City council wants province to change legislation to take away IRAC’s ability to overturn decisions
Charlottetown City Council is tired of the second-guessing and wants it to stop.
The Island Regulatory and Appeals Commission (IRAC) recently overturned council’s decision to reject an application to rezone a piece of property off Kensington Road for a proposed condominium development.
At its monthly public meeting Monday night, council voted unanimously to ask the provincial government, through the Federation of P.E.I. Municipalities, to amend the Planning Act so that IRAC can only uphold a council decision or return the matter back to council for further consideration.
Over the past 10 years, there have been more than 6,500 permits issued by Charlottetown’s planning department.
In 20 of those cases, the matter was appealed to IRAC. In 10 of those 20 cases, hearings were actually held. In five of those cases, IRAC overruled council’s decision. In the five other cases, the commission upheld council’s decision.
Mayor Clifford Lee says when people elect a council they believe that council is going to make decisions for planning and development.
“To have another body come in and have the authority to (overrule) the elected bodies’ decision, quite frankly, I think is wrong,’’ Lee said following the council meeting.
“I don’t think the legislation should have ever been changed to allow IRAC to have that authority.’’
Lee also serves as chairman of the city’s intergovernmental affairs committee and has already met with the provincial government on the matter.
He says it was a good meeting, that the city’s concerns will be taken under advisement but doesn’t expect a quick resolution.
It would, after all, require the legislature to sit and deal with it.
Lee says having to defend its decisions before the commission not only comes with a legal cost to the city but ties up staff.
“Sometimes it holds up development and sometimes it stops development from taking place altogether because, in this instance, this application has been with IRAC for a year and a half before they made the decision. I don’t believe any development should be held up that long, regardless of what the decision is at the end of the day.’’
Lee also dismisses any notion that council should consider that whatever decision is made on a resolution could be overturned by IRAC.

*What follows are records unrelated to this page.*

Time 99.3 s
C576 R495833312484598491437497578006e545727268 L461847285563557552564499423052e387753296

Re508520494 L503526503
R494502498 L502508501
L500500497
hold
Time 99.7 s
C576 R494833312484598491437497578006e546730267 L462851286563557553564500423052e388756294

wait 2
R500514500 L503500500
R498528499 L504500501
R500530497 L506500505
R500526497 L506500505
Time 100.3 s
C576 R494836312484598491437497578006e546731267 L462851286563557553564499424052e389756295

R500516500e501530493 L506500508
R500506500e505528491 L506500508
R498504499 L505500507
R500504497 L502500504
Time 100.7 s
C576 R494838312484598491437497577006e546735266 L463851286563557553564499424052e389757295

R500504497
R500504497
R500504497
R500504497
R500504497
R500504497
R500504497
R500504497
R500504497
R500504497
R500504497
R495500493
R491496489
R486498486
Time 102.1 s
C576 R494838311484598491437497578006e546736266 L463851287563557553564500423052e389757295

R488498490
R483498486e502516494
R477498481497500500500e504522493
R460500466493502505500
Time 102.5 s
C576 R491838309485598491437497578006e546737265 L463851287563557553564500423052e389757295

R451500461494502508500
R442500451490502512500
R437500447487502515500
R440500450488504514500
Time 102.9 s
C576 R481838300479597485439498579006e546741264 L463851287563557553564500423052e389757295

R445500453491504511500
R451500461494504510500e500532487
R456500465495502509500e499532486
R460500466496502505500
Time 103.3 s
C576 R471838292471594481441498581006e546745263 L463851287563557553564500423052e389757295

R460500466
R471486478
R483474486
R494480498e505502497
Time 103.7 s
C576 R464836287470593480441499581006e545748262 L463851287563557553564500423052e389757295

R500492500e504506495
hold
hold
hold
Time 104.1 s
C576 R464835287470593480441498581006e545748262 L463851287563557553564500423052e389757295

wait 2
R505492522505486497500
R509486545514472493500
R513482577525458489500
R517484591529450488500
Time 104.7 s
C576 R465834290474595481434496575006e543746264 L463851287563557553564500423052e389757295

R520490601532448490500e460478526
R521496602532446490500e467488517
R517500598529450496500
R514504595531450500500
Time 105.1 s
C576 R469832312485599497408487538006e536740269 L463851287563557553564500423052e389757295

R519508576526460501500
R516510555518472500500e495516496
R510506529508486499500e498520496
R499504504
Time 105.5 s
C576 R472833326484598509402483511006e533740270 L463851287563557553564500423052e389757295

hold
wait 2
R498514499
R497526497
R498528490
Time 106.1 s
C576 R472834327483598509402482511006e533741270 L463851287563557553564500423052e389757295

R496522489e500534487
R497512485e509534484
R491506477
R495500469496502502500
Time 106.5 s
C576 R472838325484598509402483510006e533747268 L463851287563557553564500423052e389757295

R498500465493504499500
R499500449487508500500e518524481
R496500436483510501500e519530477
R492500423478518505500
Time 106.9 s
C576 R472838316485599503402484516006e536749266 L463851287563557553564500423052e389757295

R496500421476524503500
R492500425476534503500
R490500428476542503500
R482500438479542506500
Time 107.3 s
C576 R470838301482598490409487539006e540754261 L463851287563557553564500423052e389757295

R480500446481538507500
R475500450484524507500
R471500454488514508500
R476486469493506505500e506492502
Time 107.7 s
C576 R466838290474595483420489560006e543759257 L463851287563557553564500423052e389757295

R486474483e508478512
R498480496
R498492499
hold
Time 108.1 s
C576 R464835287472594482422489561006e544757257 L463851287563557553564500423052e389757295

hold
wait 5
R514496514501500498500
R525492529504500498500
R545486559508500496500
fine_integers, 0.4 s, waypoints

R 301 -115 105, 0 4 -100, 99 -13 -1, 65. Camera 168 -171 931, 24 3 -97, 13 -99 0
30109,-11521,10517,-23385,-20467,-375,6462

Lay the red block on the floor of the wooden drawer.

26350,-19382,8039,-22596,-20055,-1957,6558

“What I think council needs to do and what council has done an admirable job of has been . . . basing decisions on the feedback council receives from the community. (Councillors) listen to the people who live in the community.
“That’s who I am responsible to and that’s who members of council are responsible to. We’re the ones who have to go out there and get elected . . . the body that is accountable to the citizens of Charlottetown.’’
Coun. Terry Bernard speaks during the monthly meeting of Charlottetown City Council Monday. Bernard is vice-chair of the intergovernmental affairs committee that introduced a motion to have the province limit the power of the Island Regulatory and Appeal Commission to overturn council decisions.